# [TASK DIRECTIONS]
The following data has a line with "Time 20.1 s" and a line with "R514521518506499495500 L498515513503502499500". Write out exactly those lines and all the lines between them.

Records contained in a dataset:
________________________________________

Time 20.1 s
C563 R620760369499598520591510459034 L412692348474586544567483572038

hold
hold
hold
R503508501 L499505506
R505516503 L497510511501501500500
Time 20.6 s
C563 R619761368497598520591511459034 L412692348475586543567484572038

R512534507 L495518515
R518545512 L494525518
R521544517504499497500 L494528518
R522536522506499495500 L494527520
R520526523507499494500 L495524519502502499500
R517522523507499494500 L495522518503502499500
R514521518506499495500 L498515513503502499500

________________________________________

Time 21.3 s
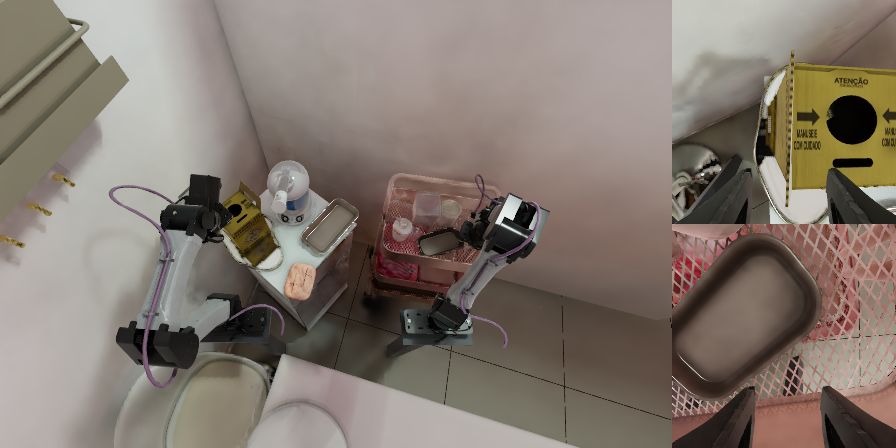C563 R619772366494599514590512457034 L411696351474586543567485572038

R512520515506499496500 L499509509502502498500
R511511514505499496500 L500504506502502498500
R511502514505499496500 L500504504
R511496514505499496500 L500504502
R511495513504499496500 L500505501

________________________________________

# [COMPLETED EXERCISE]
Time 20.1 s
C563 R620760369499598520591510459034 L412692348474586544567483572038

hold
hold
hold
R503508501 L499505506
R505516503 L497510511501501500500
Time 20.6 s
C563 R619761368497598520591511459034 L412692348475586543567484572038

R512534507 L495518515
R518545512 L494525518
R521544517504499497500 L494528518
R522536522506499495500 L494527520
R520526523507499494500 L495524519502502499500
R517522523507499494500 L495522518503502499500
R514521518506499495500 L498515513503502499500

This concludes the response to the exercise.